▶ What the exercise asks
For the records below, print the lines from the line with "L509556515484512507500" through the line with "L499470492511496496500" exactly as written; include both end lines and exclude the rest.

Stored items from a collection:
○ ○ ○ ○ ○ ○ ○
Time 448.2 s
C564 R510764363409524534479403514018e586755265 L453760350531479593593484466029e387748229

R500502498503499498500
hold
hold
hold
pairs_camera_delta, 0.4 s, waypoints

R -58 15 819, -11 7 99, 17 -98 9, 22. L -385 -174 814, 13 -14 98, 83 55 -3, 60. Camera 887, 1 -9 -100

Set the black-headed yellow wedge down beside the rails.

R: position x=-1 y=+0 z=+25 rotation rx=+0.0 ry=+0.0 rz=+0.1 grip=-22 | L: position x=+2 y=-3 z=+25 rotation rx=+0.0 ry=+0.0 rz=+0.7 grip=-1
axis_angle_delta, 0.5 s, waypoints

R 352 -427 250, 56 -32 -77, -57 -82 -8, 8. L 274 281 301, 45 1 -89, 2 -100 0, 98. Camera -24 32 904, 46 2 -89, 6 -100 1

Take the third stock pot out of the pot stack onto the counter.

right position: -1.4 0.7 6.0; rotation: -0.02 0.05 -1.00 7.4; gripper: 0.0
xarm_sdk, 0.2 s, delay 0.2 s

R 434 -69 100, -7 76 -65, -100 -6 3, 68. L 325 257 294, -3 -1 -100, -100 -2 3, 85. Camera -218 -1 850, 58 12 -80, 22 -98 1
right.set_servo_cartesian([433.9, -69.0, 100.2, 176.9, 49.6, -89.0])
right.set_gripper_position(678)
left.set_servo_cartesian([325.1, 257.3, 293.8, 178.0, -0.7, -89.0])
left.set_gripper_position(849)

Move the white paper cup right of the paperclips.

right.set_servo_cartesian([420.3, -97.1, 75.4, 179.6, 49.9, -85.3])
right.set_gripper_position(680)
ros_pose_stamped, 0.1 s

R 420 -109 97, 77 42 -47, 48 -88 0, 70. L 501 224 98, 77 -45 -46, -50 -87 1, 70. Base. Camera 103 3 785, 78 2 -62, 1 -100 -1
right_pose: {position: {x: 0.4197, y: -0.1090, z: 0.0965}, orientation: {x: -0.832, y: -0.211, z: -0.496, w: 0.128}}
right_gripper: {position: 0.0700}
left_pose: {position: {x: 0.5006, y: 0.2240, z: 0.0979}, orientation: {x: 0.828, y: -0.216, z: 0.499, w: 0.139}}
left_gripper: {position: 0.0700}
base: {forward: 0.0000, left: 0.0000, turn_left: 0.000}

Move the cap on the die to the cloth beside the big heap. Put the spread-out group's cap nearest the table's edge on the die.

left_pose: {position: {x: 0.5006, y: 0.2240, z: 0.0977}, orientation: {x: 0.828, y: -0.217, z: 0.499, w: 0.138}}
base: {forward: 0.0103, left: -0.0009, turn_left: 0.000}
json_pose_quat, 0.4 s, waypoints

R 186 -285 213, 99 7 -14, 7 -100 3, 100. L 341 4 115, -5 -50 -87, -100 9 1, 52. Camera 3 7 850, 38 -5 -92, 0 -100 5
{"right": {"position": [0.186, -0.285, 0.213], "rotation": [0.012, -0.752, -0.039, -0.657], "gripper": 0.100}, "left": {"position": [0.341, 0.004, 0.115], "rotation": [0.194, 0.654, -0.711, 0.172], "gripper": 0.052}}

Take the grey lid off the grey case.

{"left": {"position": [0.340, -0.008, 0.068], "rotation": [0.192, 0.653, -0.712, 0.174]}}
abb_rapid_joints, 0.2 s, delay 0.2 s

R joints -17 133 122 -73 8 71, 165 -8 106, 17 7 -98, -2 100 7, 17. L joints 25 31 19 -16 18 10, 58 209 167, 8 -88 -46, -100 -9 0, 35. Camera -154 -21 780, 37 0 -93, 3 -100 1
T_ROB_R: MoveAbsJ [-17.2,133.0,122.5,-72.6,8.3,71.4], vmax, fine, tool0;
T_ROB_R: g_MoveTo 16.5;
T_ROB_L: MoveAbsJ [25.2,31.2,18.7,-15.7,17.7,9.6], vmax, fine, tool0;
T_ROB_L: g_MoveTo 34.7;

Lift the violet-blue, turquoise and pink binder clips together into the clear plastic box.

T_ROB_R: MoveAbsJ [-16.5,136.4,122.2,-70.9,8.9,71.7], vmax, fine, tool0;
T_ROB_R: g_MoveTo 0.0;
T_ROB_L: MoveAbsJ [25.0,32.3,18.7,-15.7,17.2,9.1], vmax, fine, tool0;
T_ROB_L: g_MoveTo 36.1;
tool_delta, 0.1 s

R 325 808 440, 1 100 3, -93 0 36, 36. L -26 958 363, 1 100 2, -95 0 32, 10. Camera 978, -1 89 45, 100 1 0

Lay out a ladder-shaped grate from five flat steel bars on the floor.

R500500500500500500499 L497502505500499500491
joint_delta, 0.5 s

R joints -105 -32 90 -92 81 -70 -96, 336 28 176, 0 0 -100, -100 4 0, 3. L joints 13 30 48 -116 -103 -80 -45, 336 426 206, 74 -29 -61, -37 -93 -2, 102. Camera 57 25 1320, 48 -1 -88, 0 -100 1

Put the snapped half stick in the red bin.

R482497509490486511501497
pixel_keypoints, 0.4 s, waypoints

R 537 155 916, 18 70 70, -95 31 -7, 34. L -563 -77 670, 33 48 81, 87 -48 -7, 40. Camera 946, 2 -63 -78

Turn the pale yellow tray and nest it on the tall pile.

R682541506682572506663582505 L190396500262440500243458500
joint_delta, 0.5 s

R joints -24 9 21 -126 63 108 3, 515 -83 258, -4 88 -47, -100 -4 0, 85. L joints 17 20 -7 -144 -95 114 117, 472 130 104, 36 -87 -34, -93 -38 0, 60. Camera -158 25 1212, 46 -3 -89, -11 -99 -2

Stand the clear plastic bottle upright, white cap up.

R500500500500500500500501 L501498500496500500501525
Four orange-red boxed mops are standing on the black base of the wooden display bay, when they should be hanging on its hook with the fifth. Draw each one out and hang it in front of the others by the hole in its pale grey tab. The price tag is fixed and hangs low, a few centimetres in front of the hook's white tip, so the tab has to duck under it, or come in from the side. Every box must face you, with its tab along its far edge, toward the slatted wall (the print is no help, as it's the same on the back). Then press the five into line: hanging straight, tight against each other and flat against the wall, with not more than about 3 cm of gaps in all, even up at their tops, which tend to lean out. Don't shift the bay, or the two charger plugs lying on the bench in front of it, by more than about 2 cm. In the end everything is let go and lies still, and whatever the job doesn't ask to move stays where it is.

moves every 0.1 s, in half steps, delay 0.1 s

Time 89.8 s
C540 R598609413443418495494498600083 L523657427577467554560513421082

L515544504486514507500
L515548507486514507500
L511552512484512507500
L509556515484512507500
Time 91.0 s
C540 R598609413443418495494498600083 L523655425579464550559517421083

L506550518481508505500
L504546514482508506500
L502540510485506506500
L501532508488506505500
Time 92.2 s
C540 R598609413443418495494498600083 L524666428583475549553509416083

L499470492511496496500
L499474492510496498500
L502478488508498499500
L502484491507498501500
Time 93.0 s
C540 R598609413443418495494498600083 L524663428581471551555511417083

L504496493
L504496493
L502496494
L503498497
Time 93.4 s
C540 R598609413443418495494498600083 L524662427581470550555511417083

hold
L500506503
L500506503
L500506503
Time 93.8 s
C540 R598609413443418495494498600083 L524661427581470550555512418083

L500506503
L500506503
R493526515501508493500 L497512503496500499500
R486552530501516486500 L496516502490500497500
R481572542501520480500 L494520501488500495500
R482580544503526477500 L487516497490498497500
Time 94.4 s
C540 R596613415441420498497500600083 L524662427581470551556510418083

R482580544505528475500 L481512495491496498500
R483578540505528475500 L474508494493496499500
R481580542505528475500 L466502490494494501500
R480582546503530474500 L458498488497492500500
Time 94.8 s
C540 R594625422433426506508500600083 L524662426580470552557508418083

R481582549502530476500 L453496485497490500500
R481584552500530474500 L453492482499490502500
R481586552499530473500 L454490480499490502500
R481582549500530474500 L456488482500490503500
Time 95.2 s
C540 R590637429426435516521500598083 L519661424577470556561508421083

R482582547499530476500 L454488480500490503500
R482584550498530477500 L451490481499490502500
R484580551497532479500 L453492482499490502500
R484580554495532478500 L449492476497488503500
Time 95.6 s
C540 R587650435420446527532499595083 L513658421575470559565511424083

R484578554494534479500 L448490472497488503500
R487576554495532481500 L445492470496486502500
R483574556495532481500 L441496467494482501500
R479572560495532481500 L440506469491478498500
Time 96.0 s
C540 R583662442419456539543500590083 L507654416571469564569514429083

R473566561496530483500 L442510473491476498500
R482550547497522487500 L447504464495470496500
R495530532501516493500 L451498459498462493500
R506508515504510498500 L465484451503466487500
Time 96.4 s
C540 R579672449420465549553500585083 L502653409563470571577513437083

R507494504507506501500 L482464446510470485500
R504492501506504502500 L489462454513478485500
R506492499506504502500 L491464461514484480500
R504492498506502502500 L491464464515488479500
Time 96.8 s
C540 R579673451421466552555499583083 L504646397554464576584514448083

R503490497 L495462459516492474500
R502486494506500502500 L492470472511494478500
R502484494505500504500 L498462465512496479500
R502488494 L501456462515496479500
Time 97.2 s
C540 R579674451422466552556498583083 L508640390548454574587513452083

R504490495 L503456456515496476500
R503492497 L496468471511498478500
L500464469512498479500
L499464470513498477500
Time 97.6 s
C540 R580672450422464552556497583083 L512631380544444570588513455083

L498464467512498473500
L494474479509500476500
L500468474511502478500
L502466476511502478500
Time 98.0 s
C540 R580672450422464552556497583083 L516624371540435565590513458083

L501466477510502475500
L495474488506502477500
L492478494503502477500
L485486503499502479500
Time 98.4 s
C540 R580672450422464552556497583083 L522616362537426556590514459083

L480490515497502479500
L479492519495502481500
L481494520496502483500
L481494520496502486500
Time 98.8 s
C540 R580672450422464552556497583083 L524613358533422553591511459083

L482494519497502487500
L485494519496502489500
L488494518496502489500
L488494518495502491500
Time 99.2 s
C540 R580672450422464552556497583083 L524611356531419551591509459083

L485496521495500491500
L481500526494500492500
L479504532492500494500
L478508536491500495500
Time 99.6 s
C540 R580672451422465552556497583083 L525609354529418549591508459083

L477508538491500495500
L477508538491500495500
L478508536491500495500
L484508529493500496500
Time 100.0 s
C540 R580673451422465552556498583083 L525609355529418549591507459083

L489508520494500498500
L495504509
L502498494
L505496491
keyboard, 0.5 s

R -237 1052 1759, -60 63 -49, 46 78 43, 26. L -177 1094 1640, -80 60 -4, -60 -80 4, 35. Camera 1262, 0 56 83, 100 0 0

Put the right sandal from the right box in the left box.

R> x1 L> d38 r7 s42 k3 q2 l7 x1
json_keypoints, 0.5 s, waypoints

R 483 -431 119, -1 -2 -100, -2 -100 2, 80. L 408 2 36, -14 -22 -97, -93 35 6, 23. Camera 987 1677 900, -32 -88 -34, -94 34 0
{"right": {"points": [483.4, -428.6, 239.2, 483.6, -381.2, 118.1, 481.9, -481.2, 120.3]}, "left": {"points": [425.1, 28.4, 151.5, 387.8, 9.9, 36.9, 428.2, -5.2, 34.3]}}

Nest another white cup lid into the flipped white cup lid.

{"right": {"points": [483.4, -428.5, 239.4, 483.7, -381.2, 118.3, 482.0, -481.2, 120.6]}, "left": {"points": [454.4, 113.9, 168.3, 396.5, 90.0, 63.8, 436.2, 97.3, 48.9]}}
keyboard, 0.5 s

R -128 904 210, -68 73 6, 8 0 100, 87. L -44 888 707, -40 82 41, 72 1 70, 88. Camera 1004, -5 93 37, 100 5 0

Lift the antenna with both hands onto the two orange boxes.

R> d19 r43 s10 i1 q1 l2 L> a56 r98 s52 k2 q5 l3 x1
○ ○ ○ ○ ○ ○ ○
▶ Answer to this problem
L509556515484512507500
Time 91.0 s
C540 R598609413443418495494498600083 L523655425579464550559517421083

L506550518481508505500
L504546514482508506500
L502540510485506506500
L501532508488506505500
Time 92.2 s
C540 R598609413443418495494498600083 L524666428583475549553509416083

L499470492511496496500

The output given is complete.